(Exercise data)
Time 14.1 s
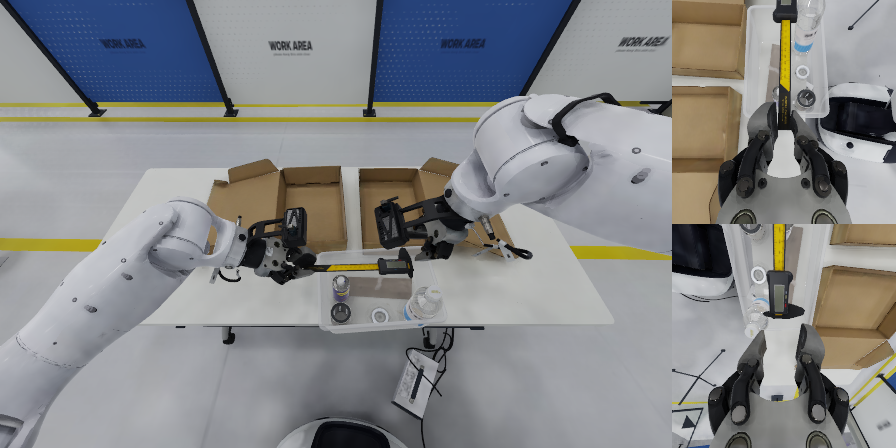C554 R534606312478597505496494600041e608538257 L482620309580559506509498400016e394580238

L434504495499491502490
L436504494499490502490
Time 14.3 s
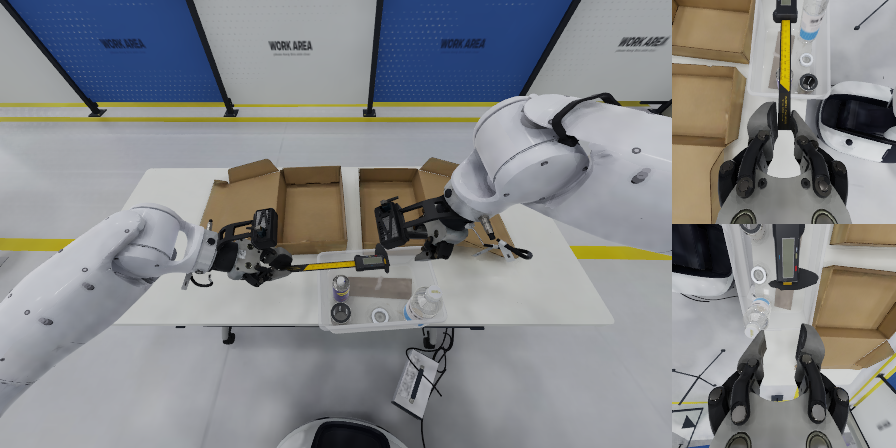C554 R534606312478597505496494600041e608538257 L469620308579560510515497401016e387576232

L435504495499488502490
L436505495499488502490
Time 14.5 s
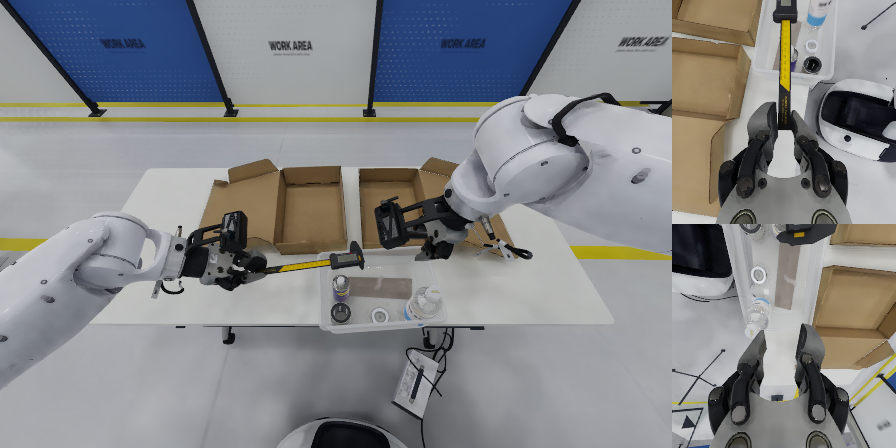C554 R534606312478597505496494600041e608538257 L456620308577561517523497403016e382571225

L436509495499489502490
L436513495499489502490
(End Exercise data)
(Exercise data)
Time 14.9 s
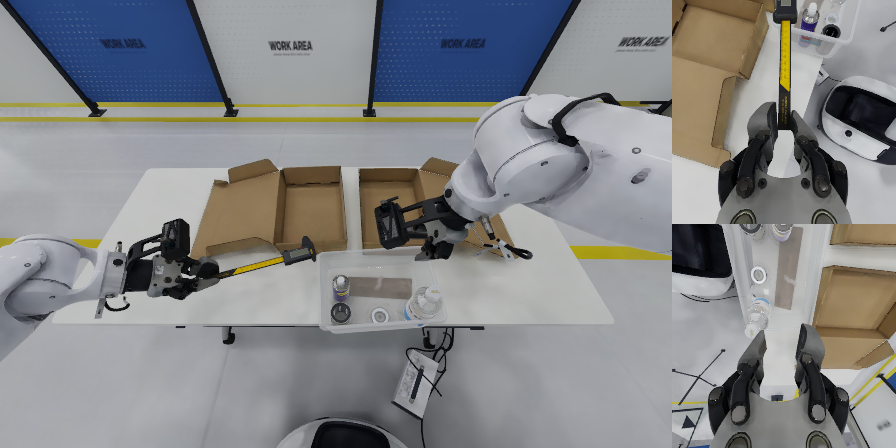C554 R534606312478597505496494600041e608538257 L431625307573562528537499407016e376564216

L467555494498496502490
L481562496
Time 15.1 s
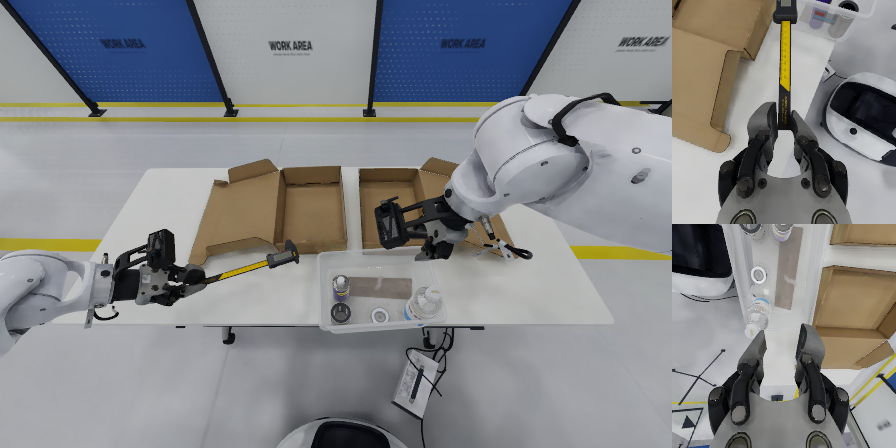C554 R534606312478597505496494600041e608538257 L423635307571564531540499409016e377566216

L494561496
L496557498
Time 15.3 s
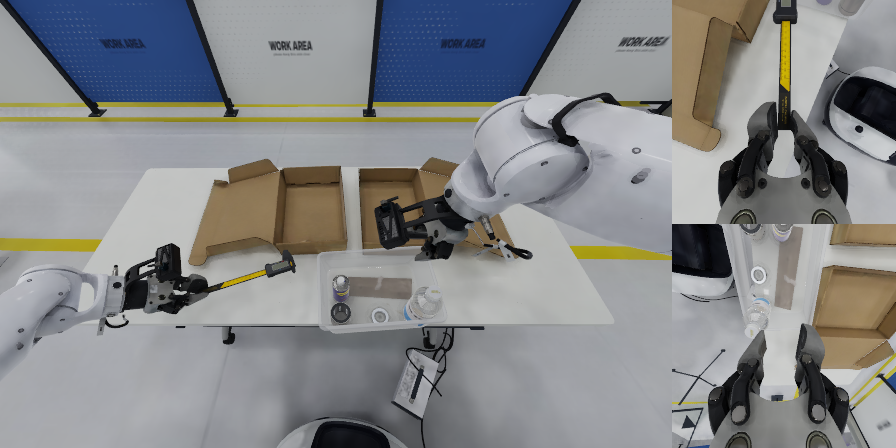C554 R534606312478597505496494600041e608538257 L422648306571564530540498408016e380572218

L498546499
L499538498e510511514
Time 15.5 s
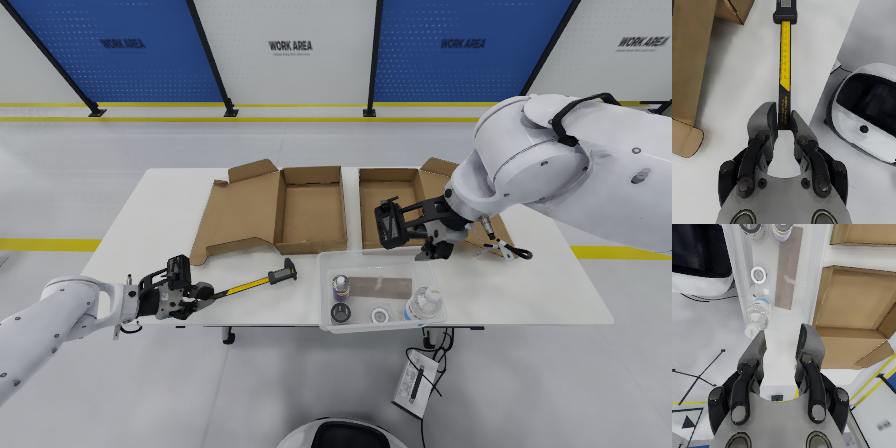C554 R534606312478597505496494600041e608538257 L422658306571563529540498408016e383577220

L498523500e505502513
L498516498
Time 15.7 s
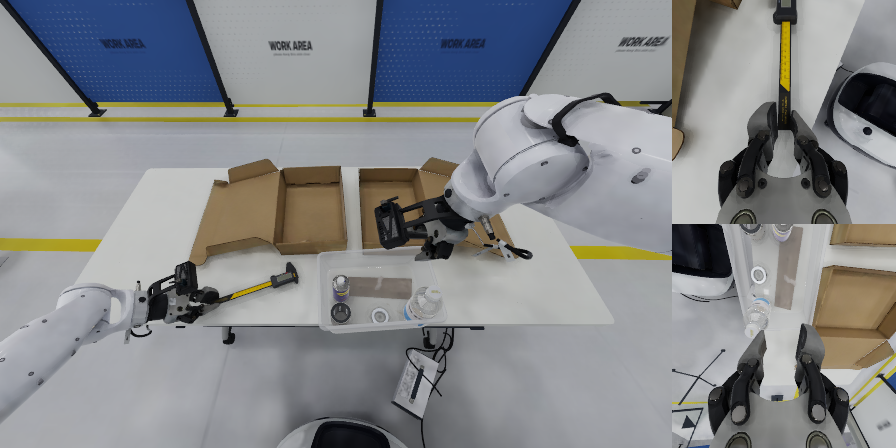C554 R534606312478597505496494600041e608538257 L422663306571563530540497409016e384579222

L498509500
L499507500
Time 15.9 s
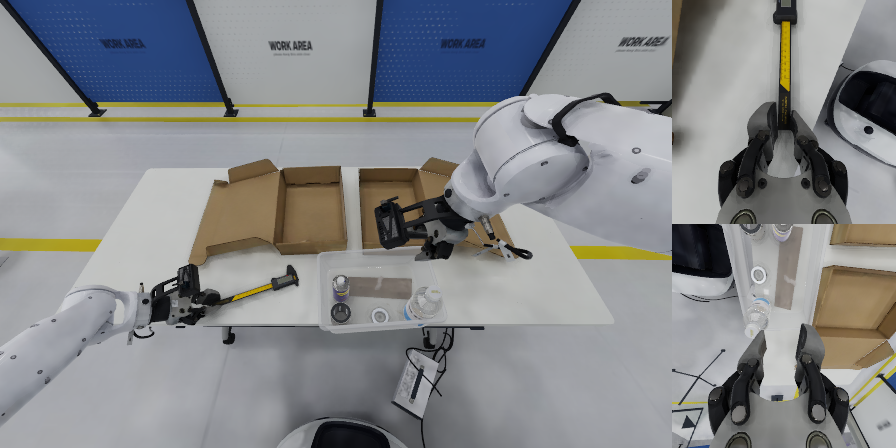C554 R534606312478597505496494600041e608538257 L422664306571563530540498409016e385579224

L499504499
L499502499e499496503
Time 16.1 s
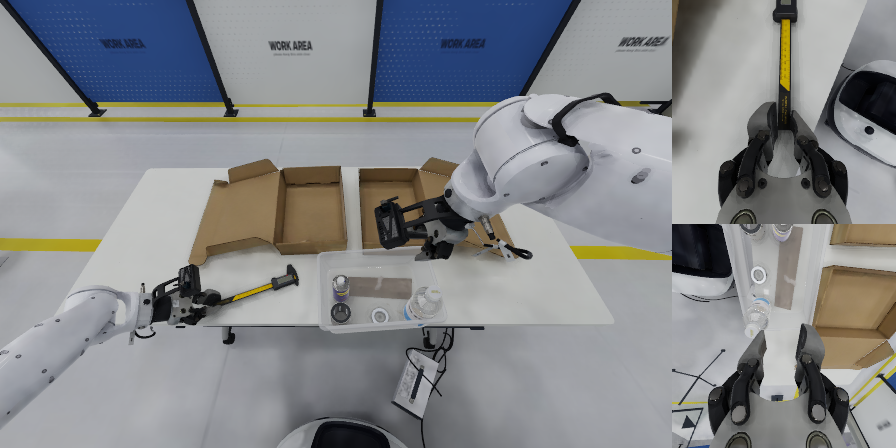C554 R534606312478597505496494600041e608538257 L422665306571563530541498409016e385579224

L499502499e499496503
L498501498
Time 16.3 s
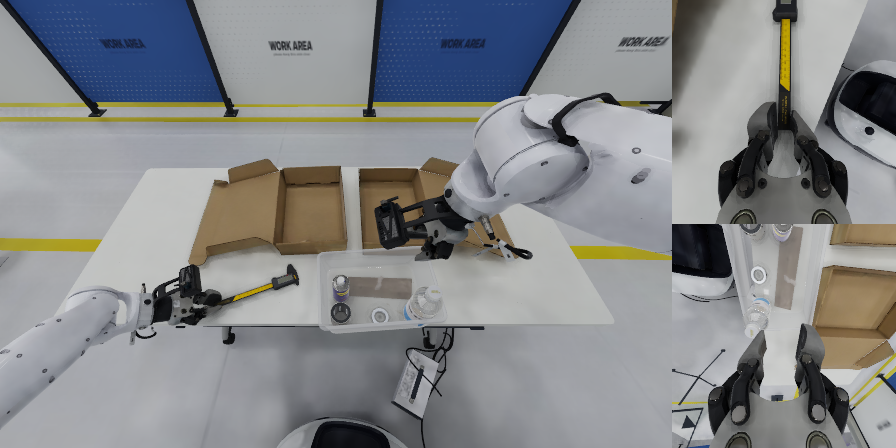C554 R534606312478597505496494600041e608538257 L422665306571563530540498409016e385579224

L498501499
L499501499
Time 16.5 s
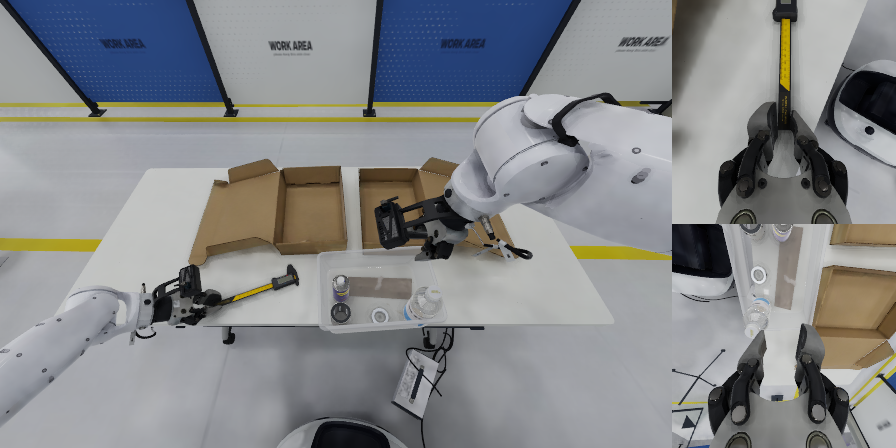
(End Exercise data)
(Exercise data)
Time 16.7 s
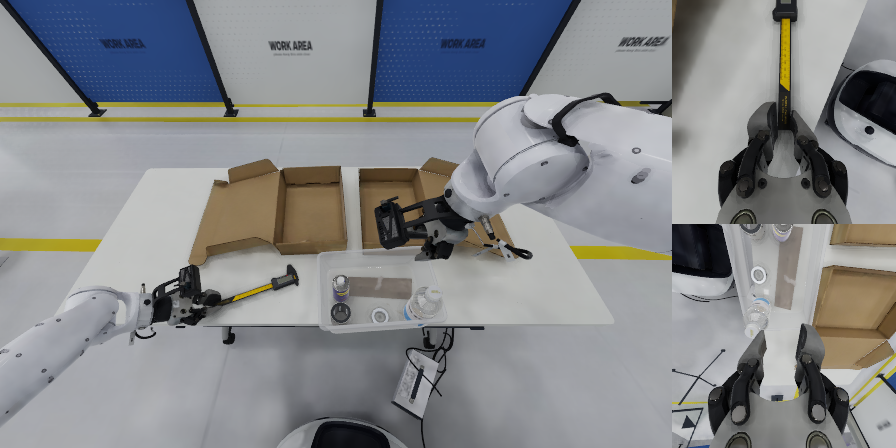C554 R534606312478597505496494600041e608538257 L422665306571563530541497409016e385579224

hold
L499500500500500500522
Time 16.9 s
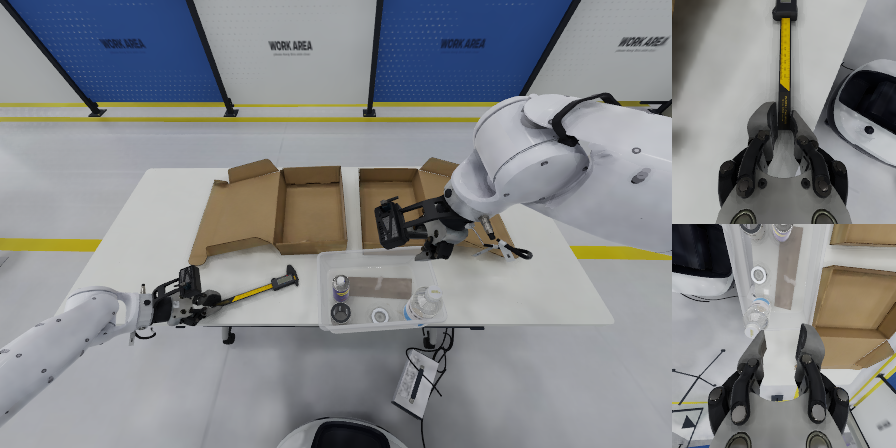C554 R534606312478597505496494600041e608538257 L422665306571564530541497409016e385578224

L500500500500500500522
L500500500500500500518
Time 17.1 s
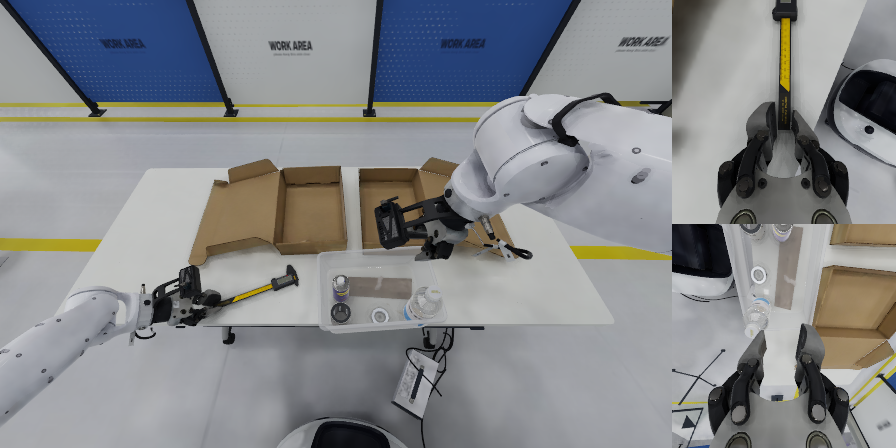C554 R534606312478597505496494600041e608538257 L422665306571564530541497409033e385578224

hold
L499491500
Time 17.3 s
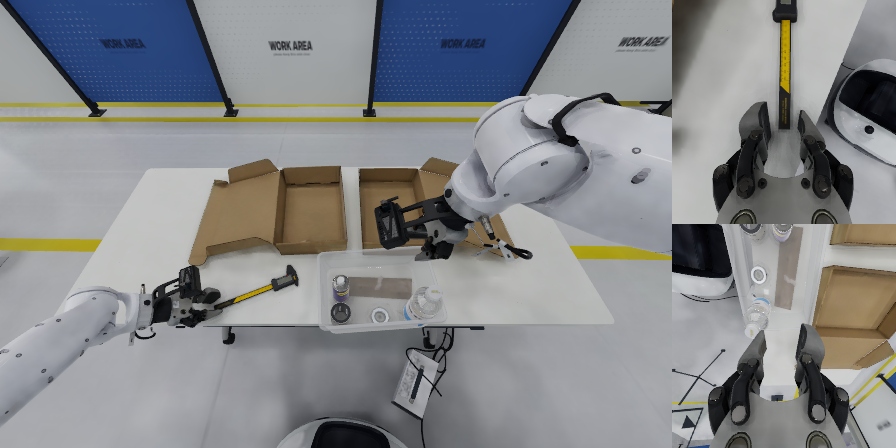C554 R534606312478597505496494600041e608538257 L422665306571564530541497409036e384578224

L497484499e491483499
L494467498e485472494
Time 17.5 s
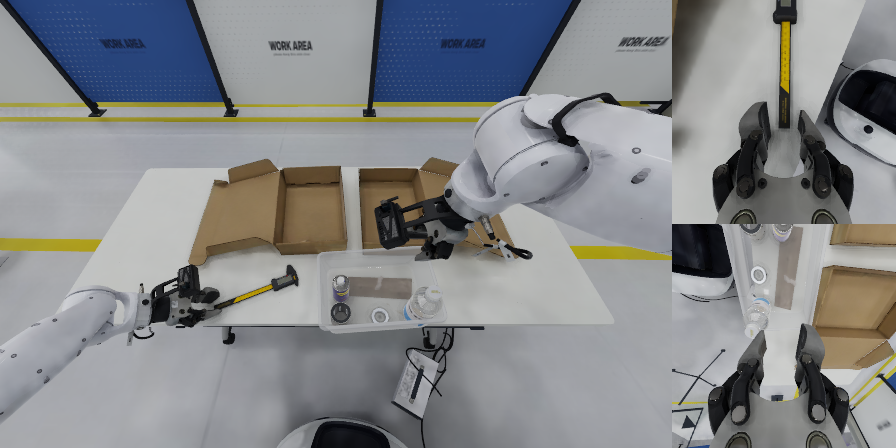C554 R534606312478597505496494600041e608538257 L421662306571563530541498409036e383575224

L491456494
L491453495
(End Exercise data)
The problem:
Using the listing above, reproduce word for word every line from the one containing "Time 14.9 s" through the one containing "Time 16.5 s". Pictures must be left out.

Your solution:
Time 14.9 s
C554 R534606312478597505496494600041e608538257 L431625307573562528537499407016e376564216

L467555494498496502490
L481562496
Time 15.1 s
C554 R534606312478597505496494600041e608538257 L423635307571564531540499409016e377566216

L494561496
L496557498
Time 15.3 s
C554 R534606312478597505496494600041e608538257 L422648306571564530540498408016e380572218

L498546499
L499538498e510511514
Time 15.5 s
C554 R534606312478597505496494600041e608538257 L422658306571563529540498408016e383577220

L498523500e505502513
L498516498
Time 15.7 s
C554 R534606312478597505496494600041e608538257 L422663306571563530540497409016e384579222

L498509500
L499507500
Time 15.9 s
C554 R534606312478597505496494600041e608538257 L422664306571563530540498409016e385579224

L499504499
L499502499e499496503
Time 16.1 s
C554 R534606312478597505496494600041e608538257 L422665306571563530541498409016e385579224

L499502499e499496503
L498501498
Time 16.3 s
C554 R534606312478597505496494600041e608538257 L422665306571563530540498409016e385579224

L498501499
L499501499
Time 16.5 s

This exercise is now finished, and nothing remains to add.